電動リヤゲートが装備されたトヨタ・ノア画像はこちら
ボックス型ミニバンのように、リヤゲートが巨大で開け閉めがめっぽう重い場合は助かるが、リヤゲートがそこまで大きく重くないのであれば、車両価格に含まれる装備ぶんの値段を含め、どうしても必要な装備とは思えない。
●リモートパーキング
上級車には、ボタンひとつで駐車を行ってくれるリモートパーキング機能が付いていることもある。かつてのリモートパーキングは、かえって自身で駐車したほうが早い……なんていう使えないものもあったのだが、最新のリモートパーキング機能はかなり便利。最先端のものでは、スマートフォンからクルマをRCカーのように操作することができ、リモートで駐車・出庫してくれたりする、夢のような機能をもち合わせている場合もある。
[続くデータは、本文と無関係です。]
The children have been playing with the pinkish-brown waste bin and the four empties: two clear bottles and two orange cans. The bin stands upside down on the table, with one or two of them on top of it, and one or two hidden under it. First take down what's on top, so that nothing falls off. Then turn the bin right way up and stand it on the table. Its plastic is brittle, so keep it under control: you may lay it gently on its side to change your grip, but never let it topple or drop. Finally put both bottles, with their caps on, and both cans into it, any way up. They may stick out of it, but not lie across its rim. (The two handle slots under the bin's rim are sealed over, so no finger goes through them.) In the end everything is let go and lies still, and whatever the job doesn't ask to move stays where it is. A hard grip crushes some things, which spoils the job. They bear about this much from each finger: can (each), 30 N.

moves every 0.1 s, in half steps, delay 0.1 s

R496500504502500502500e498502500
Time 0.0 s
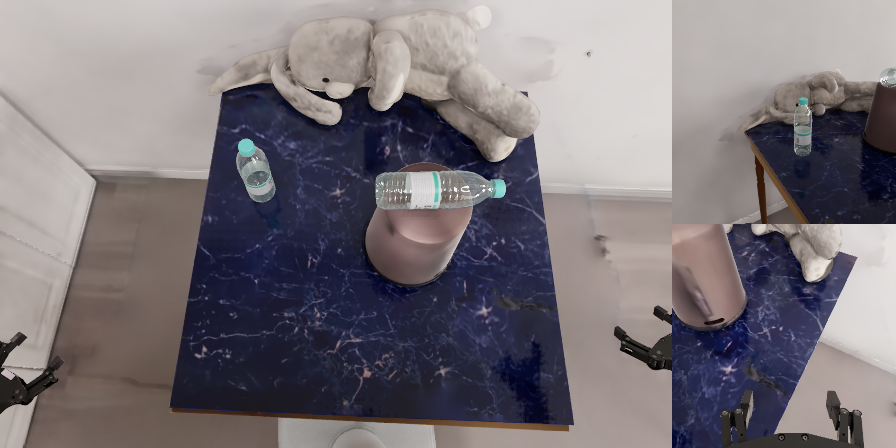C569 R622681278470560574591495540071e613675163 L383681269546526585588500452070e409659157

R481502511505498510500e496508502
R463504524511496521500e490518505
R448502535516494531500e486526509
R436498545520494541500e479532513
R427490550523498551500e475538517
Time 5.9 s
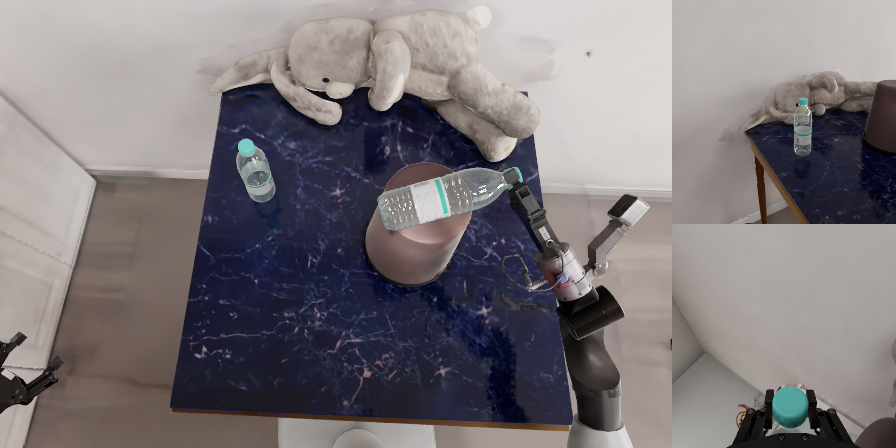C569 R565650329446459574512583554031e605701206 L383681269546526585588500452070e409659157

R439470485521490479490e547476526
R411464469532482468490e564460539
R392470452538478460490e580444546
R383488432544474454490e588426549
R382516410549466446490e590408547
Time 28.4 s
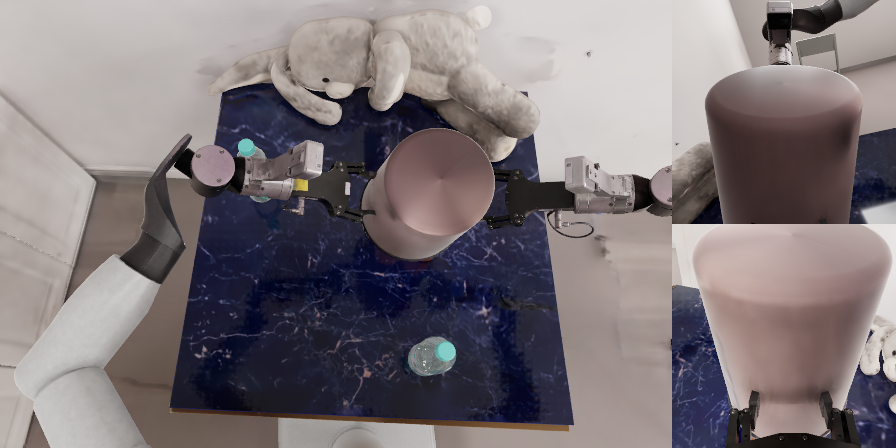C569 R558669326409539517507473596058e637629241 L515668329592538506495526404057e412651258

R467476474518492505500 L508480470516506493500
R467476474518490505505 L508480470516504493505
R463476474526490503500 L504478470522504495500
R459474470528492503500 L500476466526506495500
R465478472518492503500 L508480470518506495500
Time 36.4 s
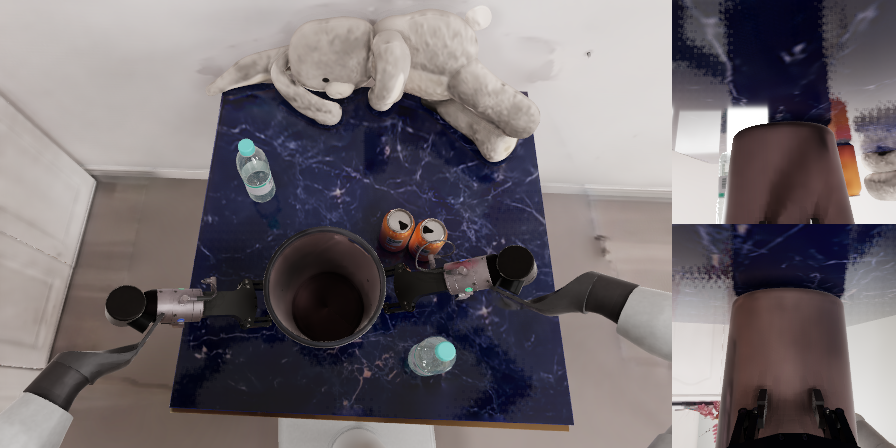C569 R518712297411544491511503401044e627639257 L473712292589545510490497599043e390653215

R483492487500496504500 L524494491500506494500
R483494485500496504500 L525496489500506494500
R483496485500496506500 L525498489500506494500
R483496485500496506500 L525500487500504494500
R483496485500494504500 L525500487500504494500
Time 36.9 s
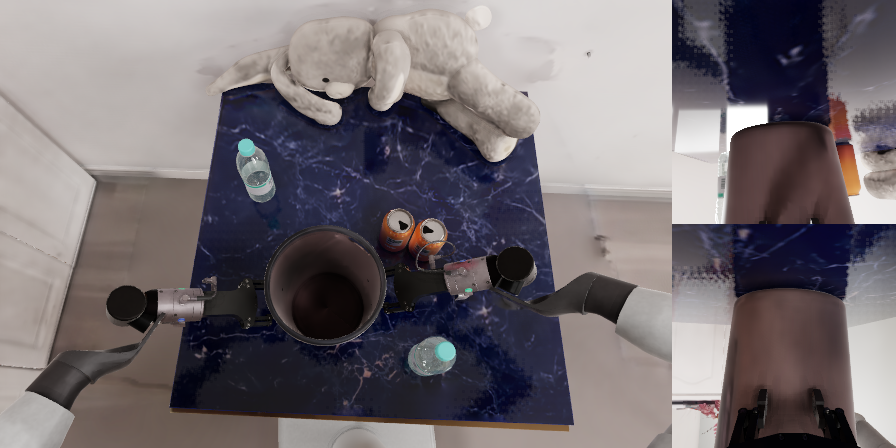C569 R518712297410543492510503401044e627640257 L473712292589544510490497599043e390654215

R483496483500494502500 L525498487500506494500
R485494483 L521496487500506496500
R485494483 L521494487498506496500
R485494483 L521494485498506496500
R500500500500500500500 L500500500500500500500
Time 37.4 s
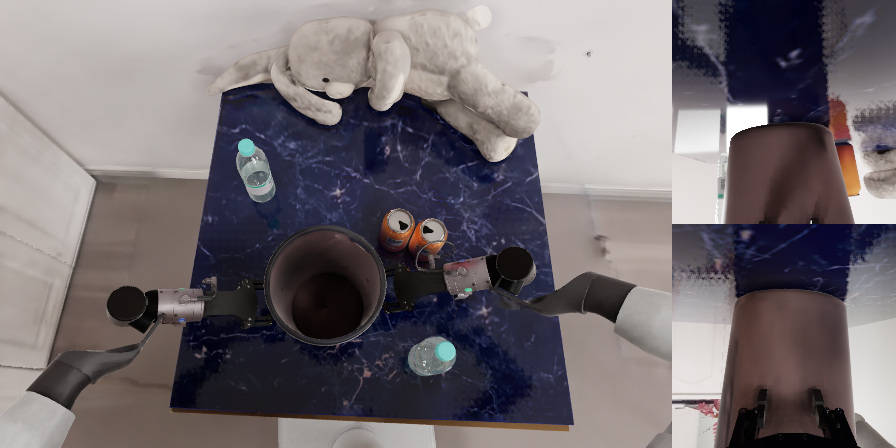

スマートフォンから操作する形式のリモートパーキング画像はこちら
しかしだ。駐車場に愛車を止めたのはいいものの、両側ギリギリに大きく幅広のクルマが止まっていて、ドアを開けることができない……なんていうレアケースでは確かに助かるが、そんなことはめったに起こらない。筆者の愛車にも自動パーキング機能が付いておりそれなりの動作をしてくれるのだが、操作手順などが面倒で、一度も使ったことはない。必要な装備と抱き合わせのパッケージなら仕方がないが、運転初心者であっても、その機能単独にわざわざお金を払うのは考えものだ。
リモートパーキングの画面画像はこちら
●オートワイパー
雨が降ってくると自動的にワイパーを作動してくれるのがオートワイパーだ。便利なシーンもあるにはあるが、雨が降ってくれば誰にでもわかるわけで、手動でワイパーを動かせばいいだけ。しかも、フロントウインドウが汚れた状態で勝手に作動すると、ワイパーブレードのゴムやフロントウインドウガラスをキズつけてしまう心配もある。
オートワイパーのレバー画像はこちら
オートワイパーはウインドウウォッシャー液の噴射まで面倒を見てくれない。当然、エンジンがかかったまま洗車をすれば、水滴を感知してワイパーが作動。ウインドウを洗っているタイミングなら手を怪我する可能性もある。ただし、オートワイパー機能が付いていても、オフにすることは可能だ。というぐらいで、なくてもいい装備のひとつといえそうだ。
●タッチセンサー式スライダー
いま、クルマの物理スイッチが減っている。車内がスマートになり、部品点数も減らせてコストダウンにつながるという見方もある。が、そうした物理スイッチをやめたクルマがふたたび物理スイッチを復活させている例もある。理由はもちろんユーザーからのクレーム、つまり使いにくさ。
フォルクスワーゲン・ゴルフ8のタッチセンサー式スライダー画像はこちら
フォルクスワーゲン・ゴルフ8は、エアコンの温度やオーディオ音量調整を、ゴルフ7.5までの物理スイッチからタッチスライダーに変更したのはいいものの、夜間照明がないこともあり世界中で酷評を浴びたのだ。ゴルフ8.5で照明が付いたもののスライダー操作には慣れが必要で、物理スイッチに慣れた身としては決して使いやすいとはいえない。もちろん、これはゴルフだけのことではない。